Larry Hardesty | MIT News Office
Ocotber 30, 2014
As transistors get smaller, they also grow less reliable. Increasing their operating voltage can help, but that means a corresponding increase in power consumption.
With information technology consuming a steadily growing fraction of the world’s energy supplies, some researchers and hardware manufacturers are exploring the possibility of simply letting chips botch the occasional computation. In many popular applications — video rendering, for instance — users probably wouldn’t notice the difference, and it could significantly improve energy efficiency.
At this year’s Object-Oriented Programming, Systems, Languages and Applications (OOPSLA) conference, researchers from MIT’s Computer Science and Artificial Intelligence Laboratory presented a new system that lets programmers identify sections of their code that can tolerate a little error. The system then determines which program instructions to assign to unreliable hardware components, to maximize energy savings while still meeting the programmers’ accuracy requirements.
The system, dubbed Chisel, also features a tool that helps programmers evaluate precisely how much error their programs can tolerate. If 1 percent of the pixels in an image are improperly rendered, will the user notice? How about 2 percent, or 5 percent? Chisel will simulate the execution of the image-rendering algorithm on unreliable hardware as many times as the programmer requests, with as many different error rates. That takes the guesswork out determining accuracy requirements.
The researchers tested their system on a handful of common image-processing and financial-analysis algorithms, using a range of unreliable-hardware models culled from the research literature. In simulations, the resulting power savings ranged from 9 to 19 percent.
The new work builds on a paper presented at last year’s OOSPLA, which described a programming language called Rely. Each paper won one of the conference’s best-paper awards.
Rely provides the mechanism for specifying the accuracy requirements, and it features an operator — a period, or dot — that indicates that a particular instruction may be executed on unreliable hardware. In the work presented last year, programmers had to insert the dots by hand. Chisel does the insertion automatically — and guarantees that its assignment will maximize energy savings.
“One of the observations from all of our previous research was that usually, the computations we analyzed spent most of their time on one or several functions that were really computationally intensive,” says Sasa Misailovic, a graduate student in electrical engineering and computer science and lead author on the new paper. “We call those computations ‘kernels,’ and we focused on them.”
Misailovic is joined on the paper by his advisor, Martin Rinard, a professor in the Department of Electrical Engineering and Computer Science (EECS); by Sara Achour and Zichao Qi, who are also students in Rinard’s group; and by Michael Carbin, who did his PhD with Rinard and will join the EECS faculty next year.
In practice, Misailovic says, programs generally have only a few kernels. In principle, Chisel could have been designed to find them automatically. But most developers who work on high-performance code will probably want to maintain a degree of control over what their programs are doing, Rinard says. And generally, they already use tools that make kernel identification easy.
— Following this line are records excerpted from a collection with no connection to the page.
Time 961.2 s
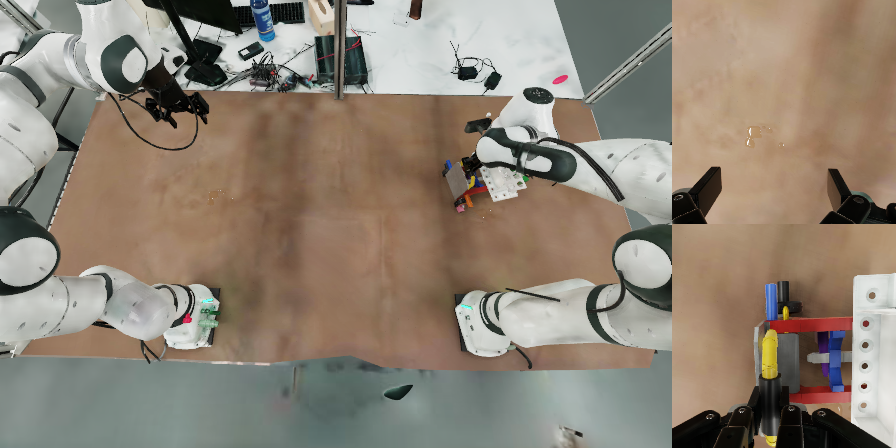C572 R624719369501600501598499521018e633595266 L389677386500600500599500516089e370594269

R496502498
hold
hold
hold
A single kernel, however, may still consist of 100 or more instructions, any combination of which could be assigned to unreliable hardware. Manually canvassing all possible combinations and evaluating their effects on both computational accuracy and energy savings would still be a prohibitively time-consuming task.
But the researchers developed three separate mathematical expressions that describe accuracy of computation, reliability of instruction execution, and energy savings as functions of the individual instructions. These expressions constrain the search that the system has to perform to determine which instructions to assign to unreliable hardware. That simpler — though still complex — problem is one that off-the-shelf software can handle.
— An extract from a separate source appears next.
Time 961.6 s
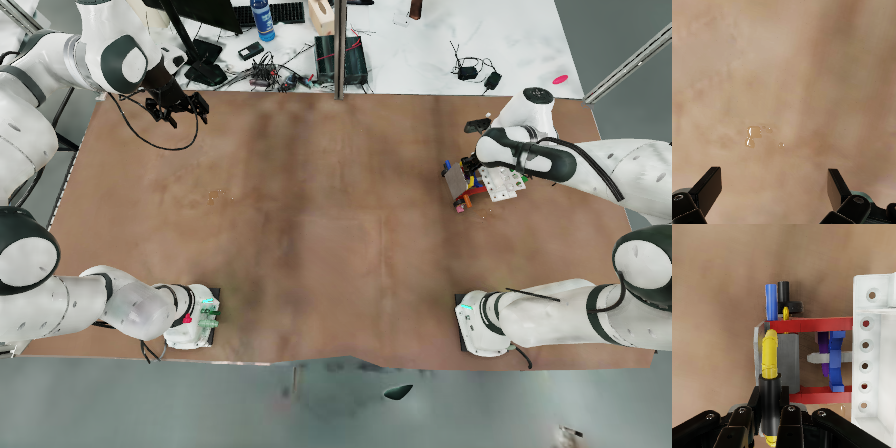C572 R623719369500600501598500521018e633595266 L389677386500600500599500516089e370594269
“I think it’s brilliant work,” says Luis Ceze, an associate professor of computer science and engineering at the University of Washington. “All the trends point to future hardware being unreliable, because that’s one way of making it more energy-efficient and faster.”
Ceze points out, however, that the hardware model the MIT researchers used requires specification of the reliability with which individual operations are executed. “That limits the savings that you can get from approximation,” Ceze says. “I believe in approximation that is much coarser-grained. You do a whole bunch of operations in one shot, approximately. That can take you from tens of percent to tens of [multiples] in terms of performance and energy efficiency improvement.”
As for whether the MIT researchers’ work can be adapted to accommodate such a model, “It could be done,” Ceze says. “In fact, my group has done similar work in a different context. So it’s definitely viable.”